No you cannot use an arbitrary byte array for an arbitrary type because of possible alignment problems. The standard says in 6.3.2.3 Conversions/Pointers (emphasize mine):
A pointer to an object or incomplete type may be converted to a pointer to a different object or incomplete type. If the resulting pointer is not correctly aligned for the pointed-to type, the behavior is undefined. Otherwise, when converted back again, the result shall compare equal to the original pointer.

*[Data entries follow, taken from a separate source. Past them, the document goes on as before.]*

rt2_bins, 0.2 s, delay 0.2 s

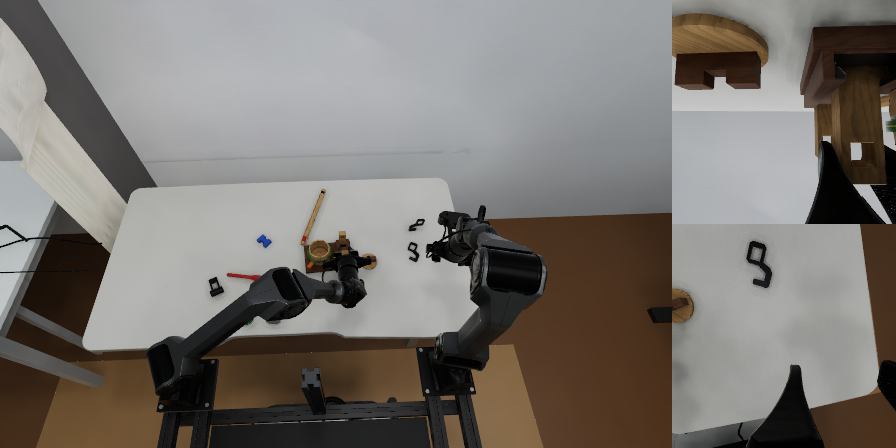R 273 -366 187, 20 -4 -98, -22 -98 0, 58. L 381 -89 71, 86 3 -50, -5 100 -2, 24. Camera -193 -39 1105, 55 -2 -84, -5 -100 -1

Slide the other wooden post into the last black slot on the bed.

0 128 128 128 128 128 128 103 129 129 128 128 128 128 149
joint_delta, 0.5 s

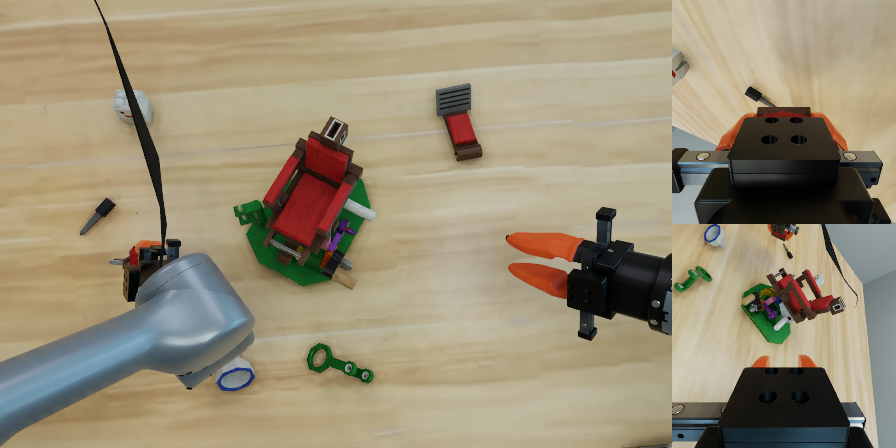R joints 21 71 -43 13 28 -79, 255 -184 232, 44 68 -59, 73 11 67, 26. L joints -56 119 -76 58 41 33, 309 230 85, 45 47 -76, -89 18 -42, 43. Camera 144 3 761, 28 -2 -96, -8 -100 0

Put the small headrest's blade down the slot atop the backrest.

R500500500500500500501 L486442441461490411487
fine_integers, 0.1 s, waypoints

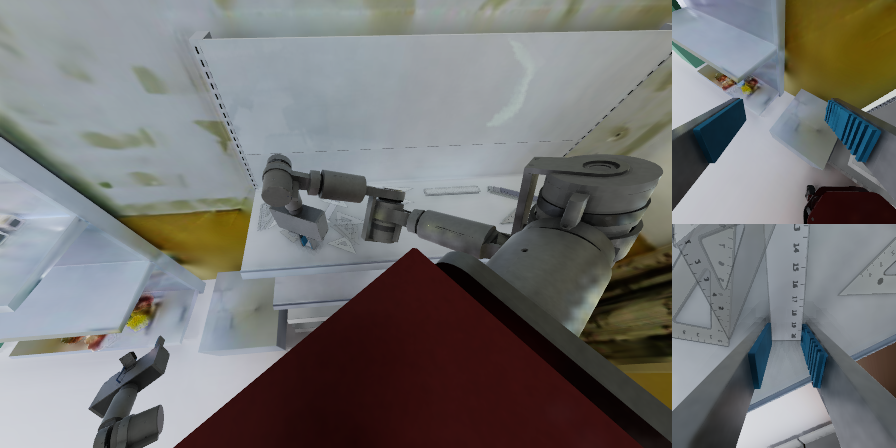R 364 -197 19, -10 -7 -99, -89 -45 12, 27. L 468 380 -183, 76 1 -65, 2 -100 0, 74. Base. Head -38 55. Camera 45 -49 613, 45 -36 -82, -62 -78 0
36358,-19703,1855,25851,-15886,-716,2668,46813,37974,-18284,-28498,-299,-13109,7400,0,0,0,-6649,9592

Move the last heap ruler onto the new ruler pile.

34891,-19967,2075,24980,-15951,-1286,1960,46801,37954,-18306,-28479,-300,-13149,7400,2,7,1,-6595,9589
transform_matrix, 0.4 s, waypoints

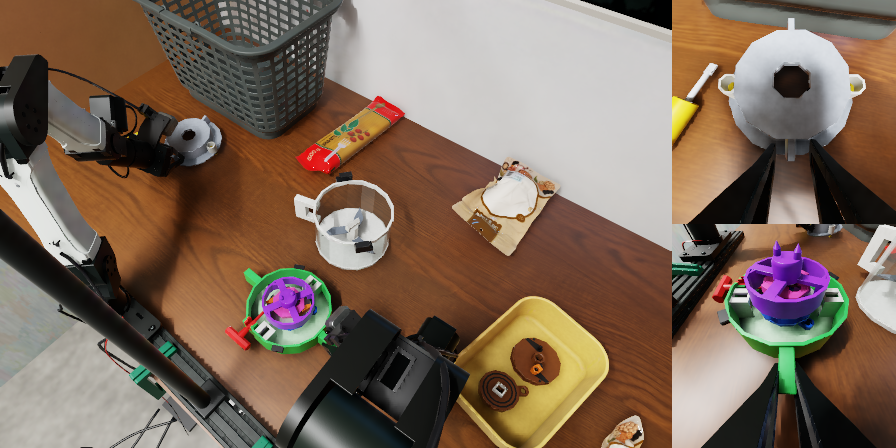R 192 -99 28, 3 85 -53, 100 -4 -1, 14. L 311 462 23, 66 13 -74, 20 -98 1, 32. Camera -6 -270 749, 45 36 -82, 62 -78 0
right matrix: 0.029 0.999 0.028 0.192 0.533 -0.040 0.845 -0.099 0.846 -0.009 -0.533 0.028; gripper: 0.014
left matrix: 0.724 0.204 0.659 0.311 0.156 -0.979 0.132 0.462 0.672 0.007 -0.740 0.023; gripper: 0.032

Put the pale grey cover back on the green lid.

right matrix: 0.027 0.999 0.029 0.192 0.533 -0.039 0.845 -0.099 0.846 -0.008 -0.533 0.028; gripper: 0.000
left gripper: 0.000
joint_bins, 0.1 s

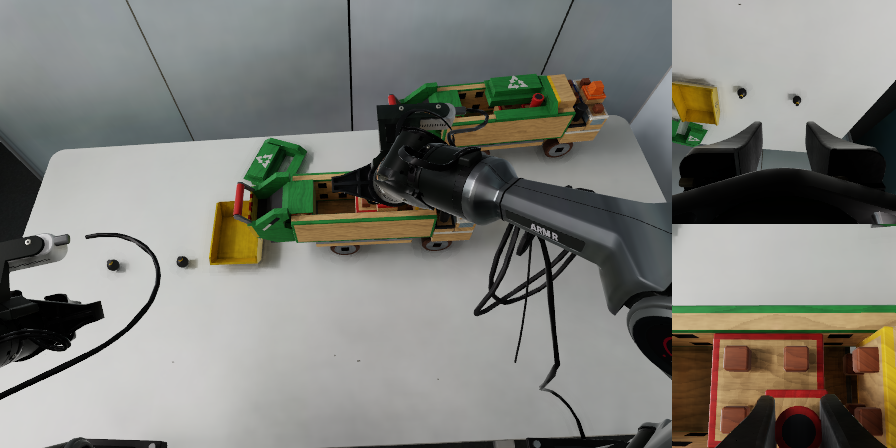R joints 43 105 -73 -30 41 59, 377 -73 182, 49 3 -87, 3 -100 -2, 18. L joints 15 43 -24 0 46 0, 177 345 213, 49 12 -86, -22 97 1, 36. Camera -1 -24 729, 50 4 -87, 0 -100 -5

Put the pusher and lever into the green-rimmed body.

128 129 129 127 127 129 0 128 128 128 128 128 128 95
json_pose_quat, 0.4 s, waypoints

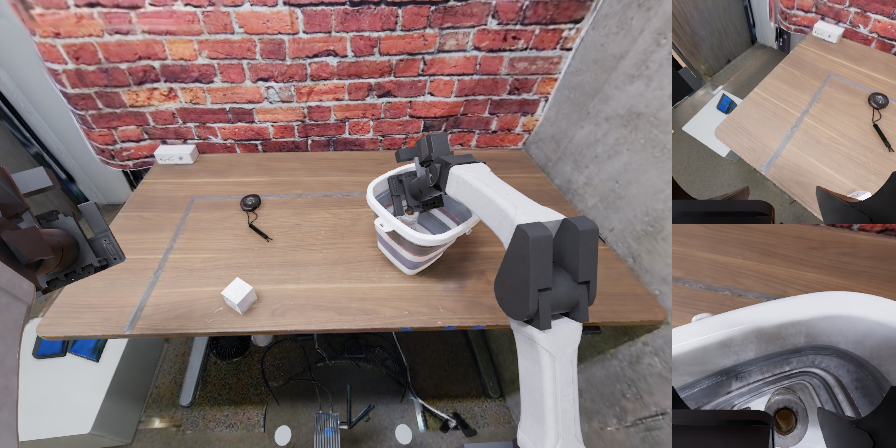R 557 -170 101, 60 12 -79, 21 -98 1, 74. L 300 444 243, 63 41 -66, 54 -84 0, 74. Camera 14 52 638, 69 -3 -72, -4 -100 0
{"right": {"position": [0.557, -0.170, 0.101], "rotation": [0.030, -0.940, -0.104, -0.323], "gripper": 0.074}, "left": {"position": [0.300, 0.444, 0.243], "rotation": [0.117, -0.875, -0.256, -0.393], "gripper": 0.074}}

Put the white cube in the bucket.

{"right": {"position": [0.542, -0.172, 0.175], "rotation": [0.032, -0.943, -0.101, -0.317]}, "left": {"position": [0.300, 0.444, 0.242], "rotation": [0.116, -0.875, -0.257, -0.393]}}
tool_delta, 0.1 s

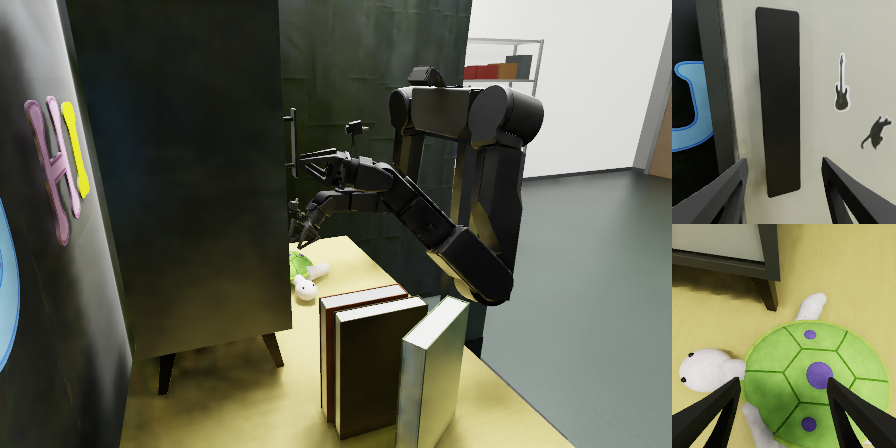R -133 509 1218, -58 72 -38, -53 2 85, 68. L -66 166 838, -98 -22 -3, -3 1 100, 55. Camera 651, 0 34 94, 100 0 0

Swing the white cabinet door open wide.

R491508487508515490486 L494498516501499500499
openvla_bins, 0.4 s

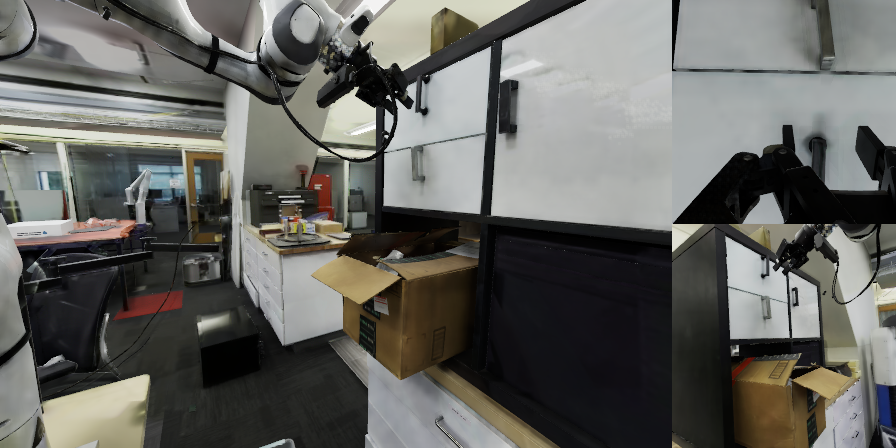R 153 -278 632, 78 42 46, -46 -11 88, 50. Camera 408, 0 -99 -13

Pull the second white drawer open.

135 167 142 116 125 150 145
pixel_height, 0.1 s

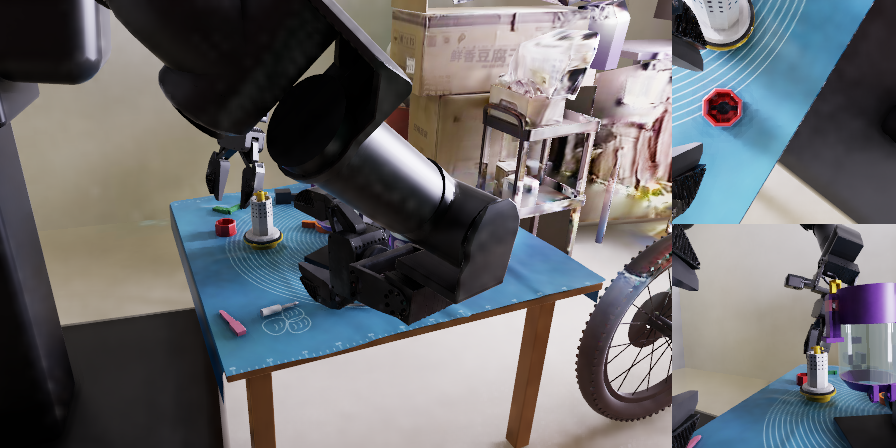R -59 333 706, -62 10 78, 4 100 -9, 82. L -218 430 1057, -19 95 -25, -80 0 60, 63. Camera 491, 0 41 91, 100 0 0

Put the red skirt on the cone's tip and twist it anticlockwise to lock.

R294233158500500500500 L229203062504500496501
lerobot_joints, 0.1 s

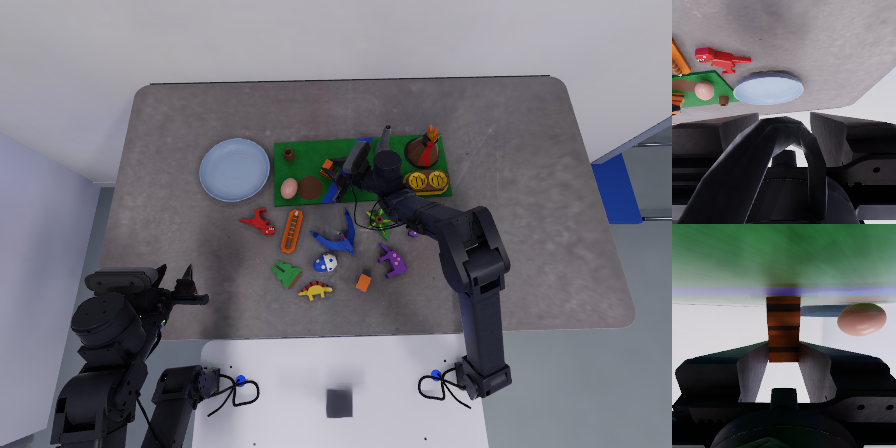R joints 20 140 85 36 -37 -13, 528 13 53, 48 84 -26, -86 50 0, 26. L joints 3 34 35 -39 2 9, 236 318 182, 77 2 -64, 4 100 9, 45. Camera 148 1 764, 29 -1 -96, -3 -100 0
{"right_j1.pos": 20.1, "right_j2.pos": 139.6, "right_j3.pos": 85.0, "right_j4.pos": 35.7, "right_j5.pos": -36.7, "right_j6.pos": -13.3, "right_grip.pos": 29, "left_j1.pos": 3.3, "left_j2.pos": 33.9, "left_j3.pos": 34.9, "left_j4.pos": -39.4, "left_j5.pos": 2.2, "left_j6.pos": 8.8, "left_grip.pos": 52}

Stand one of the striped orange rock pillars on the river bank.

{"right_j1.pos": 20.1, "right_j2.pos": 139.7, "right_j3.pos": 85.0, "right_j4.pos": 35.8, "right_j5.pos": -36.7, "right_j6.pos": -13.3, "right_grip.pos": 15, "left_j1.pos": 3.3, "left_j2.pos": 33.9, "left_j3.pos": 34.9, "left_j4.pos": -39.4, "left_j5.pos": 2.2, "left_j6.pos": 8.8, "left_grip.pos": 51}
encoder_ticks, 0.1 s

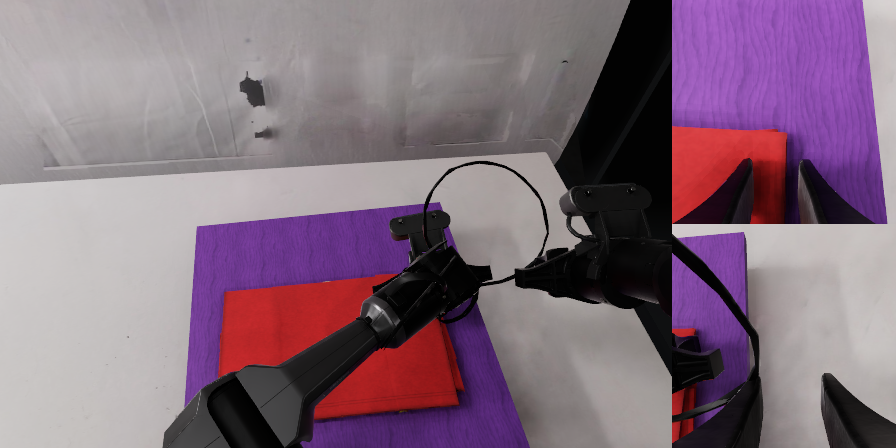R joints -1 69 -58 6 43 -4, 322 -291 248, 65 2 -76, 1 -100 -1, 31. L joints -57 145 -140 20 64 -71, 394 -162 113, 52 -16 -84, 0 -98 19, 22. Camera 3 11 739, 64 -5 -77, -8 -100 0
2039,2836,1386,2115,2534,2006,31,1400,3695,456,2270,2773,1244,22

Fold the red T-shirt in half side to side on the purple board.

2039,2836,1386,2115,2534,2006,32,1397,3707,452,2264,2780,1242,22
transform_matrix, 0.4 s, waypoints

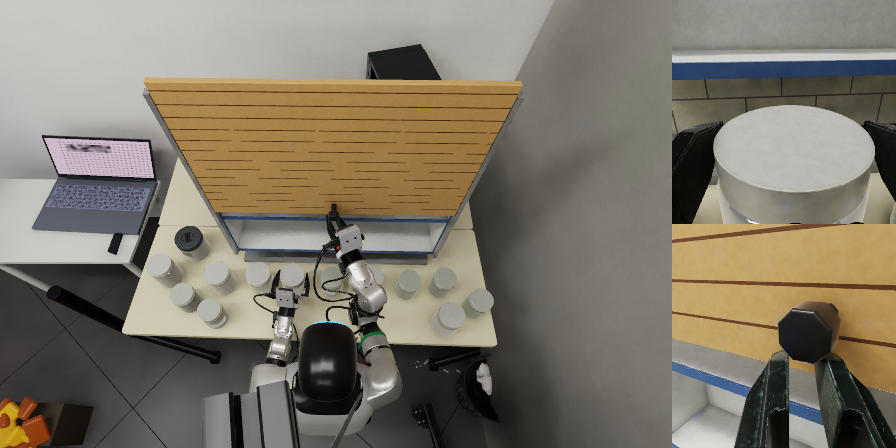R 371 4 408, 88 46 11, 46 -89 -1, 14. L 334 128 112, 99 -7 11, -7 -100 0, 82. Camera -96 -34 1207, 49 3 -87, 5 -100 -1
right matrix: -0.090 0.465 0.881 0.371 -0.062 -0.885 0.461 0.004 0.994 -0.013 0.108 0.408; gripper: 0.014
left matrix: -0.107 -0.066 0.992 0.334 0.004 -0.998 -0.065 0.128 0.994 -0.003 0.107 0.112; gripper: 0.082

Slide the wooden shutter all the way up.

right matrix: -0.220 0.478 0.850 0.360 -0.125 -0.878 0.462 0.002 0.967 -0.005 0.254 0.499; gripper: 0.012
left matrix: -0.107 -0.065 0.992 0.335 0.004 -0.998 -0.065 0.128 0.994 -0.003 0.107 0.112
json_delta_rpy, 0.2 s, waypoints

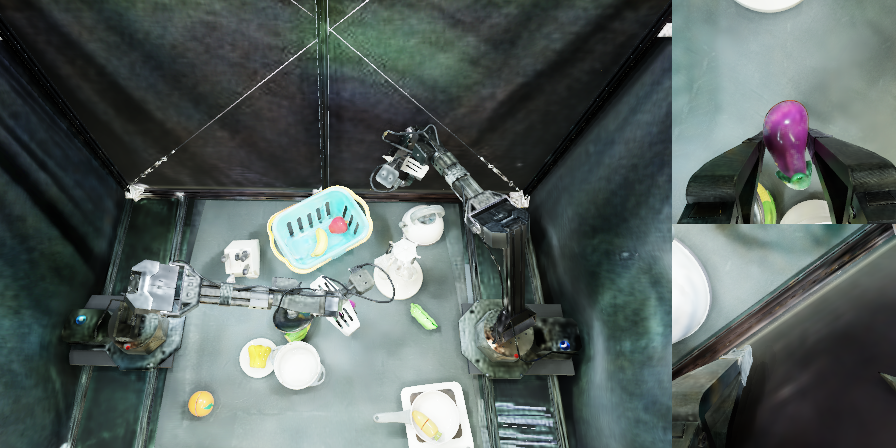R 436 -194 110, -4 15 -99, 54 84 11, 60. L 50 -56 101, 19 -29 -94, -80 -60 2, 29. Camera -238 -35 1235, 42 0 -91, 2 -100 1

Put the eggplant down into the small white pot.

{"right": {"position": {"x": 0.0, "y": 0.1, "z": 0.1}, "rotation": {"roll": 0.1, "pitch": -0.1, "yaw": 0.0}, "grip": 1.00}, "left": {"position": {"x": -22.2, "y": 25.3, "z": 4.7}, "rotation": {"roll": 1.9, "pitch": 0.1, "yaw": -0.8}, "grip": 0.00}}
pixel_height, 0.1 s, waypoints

As a char as the smallest alignment requirement, you cannot make sure that your char array will be correctly aligned for any other type. That is why malloc guarantees that a buffer obtained by malloc (even if it is a void *) has the largest possible alignement requirement to be able to accept any other type.
I think that
union {
char buf[128];
long long i;
void * p;
long double f;
};
should have correct alignment for any type as it is compatible with largest basic types (as defined in 6.2.5 Types). I am pretty sure that it will work for all common implementations (gcc, clang, msvc, ...) but unfortunately I could not find any confirmation that the standard allows it. Essentially because of the strict aliasing rule as defined in 6.5 Expression §7:
An object shall have its stored value accessed only by an lvalue expression that has one of the following types:
- a type compatible with the effective type of the object,
- a qualified version of a type compatible with the effective type of the object,
- a type that is the signed or unsigned type corresponding to the effective type of the object,
- a type that is the signed or unsigned type corresponding to a qualified version of the effective type of the object,
- an aggregate or union type that includes one of the aforementioned types among its members (including, recursively, a member of a subaggregate or contained union), or
- a character type.
So IMHO there is not portable and standard conformant way to build a custom allocator not using malloc.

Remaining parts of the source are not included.